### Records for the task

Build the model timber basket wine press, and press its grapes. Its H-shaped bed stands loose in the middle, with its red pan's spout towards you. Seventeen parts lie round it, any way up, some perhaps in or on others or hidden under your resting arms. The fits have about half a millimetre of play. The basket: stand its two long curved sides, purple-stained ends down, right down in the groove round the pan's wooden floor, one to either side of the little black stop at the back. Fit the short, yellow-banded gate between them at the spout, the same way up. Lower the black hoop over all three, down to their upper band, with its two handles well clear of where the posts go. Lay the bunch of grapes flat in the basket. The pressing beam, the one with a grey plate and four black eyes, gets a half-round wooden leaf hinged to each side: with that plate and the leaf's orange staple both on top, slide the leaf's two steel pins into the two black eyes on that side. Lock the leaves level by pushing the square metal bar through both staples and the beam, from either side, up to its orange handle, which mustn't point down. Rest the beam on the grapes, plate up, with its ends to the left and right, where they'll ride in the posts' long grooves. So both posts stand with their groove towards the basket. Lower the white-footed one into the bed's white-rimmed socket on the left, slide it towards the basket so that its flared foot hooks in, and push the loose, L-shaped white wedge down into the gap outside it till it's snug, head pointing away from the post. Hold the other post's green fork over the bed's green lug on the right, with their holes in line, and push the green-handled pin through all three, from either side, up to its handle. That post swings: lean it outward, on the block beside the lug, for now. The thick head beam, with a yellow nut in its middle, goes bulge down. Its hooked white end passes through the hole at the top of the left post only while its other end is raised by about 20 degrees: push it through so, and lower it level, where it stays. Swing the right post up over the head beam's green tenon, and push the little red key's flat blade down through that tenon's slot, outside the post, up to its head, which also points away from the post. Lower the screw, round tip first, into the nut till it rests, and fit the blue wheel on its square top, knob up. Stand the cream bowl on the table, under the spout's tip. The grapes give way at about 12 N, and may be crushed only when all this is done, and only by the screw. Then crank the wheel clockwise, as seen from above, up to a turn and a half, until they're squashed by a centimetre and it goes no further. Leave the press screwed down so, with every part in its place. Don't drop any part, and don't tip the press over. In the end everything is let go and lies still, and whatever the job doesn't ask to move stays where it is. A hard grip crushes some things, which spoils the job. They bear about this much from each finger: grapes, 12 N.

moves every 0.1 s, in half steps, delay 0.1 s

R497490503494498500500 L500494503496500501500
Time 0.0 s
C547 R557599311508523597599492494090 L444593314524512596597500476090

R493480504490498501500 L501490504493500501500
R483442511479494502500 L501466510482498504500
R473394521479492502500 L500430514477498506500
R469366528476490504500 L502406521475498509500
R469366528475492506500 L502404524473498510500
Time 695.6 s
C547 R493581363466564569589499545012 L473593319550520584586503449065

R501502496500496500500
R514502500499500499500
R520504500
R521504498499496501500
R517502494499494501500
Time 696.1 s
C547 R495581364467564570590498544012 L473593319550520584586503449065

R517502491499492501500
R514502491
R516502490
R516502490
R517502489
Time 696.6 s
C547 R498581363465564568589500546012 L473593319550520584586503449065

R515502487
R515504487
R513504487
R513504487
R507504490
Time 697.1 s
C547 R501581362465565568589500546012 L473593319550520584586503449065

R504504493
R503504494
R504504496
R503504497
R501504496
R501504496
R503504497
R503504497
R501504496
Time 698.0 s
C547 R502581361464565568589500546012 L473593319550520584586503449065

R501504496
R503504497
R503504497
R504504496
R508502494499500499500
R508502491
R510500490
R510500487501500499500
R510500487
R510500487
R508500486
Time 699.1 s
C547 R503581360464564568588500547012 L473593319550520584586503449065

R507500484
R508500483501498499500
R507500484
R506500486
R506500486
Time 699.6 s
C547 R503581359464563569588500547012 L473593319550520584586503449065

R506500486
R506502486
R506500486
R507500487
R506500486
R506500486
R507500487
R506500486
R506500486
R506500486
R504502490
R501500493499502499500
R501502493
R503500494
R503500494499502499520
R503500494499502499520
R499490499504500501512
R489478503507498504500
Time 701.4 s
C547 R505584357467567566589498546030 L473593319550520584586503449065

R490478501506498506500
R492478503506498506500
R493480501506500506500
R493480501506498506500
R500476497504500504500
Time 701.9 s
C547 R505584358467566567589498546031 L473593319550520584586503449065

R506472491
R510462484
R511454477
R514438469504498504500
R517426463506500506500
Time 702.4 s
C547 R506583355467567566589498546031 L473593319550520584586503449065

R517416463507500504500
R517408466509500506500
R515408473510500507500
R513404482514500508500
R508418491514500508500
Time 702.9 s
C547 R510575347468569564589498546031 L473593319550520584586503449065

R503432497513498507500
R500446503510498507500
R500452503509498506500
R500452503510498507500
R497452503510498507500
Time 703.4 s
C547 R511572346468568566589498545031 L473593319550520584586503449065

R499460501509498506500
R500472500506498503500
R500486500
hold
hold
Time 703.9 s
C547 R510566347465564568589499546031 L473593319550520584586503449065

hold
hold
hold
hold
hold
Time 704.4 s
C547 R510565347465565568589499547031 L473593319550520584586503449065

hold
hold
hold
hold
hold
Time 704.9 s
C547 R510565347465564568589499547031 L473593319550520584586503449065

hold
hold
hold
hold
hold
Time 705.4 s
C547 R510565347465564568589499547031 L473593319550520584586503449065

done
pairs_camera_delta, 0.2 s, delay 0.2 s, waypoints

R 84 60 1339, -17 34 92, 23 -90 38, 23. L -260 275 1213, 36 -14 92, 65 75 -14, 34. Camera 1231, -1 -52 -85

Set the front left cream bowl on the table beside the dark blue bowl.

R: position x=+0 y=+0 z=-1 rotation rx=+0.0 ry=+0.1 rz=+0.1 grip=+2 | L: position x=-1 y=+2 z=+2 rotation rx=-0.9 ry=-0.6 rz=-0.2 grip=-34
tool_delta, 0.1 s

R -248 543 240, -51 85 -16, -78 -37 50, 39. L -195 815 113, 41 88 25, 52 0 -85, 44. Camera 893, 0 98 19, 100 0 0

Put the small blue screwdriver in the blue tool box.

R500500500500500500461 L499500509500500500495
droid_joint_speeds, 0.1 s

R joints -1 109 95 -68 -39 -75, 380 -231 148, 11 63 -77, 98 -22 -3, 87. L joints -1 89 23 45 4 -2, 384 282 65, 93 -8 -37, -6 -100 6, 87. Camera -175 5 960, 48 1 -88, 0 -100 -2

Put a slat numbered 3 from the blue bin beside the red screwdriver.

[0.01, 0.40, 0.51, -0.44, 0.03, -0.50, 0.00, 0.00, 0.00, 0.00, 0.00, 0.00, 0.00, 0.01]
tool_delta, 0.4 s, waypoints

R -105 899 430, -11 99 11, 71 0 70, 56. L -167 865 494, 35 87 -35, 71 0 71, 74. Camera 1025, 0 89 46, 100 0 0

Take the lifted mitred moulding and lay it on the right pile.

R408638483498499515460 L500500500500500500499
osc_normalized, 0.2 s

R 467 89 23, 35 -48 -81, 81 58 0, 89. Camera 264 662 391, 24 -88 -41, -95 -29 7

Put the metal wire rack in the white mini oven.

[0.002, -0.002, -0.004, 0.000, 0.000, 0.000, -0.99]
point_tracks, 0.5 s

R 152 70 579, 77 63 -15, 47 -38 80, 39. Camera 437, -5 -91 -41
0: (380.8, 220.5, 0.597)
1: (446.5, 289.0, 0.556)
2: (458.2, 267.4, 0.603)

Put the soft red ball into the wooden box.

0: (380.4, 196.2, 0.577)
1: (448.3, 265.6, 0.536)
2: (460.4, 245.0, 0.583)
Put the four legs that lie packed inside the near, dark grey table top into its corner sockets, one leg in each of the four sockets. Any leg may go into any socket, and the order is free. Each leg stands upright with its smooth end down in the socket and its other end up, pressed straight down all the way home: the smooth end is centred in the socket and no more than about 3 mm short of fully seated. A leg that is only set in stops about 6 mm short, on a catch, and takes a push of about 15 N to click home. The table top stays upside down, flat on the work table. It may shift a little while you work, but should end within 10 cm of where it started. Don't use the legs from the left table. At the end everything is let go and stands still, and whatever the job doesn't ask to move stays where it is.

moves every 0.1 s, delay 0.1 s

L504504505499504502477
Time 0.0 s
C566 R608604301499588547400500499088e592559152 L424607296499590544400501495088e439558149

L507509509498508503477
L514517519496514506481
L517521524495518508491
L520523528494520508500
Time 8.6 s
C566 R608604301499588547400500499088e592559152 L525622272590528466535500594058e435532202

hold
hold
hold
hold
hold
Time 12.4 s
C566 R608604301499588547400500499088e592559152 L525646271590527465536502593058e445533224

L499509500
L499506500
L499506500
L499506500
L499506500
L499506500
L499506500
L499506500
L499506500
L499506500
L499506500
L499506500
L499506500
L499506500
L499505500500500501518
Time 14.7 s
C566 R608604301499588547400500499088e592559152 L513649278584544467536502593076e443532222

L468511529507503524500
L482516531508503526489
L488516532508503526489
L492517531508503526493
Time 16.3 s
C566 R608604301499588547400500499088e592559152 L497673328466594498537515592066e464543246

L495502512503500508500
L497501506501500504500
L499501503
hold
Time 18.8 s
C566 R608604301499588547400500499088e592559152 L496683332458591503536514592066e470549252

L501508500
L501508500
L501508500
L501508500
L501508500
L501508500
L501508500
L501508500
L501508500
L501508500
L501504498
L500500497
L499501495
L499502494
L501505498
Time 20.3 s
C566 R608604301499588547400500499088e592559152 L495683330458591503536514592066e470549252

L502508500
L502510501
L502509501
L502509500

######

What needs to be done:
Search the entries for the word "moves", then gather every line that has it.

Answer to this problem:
moves every 0.1 s, in half steps, delay 0.1 s
moves every 0.1 s, delay 0.1 s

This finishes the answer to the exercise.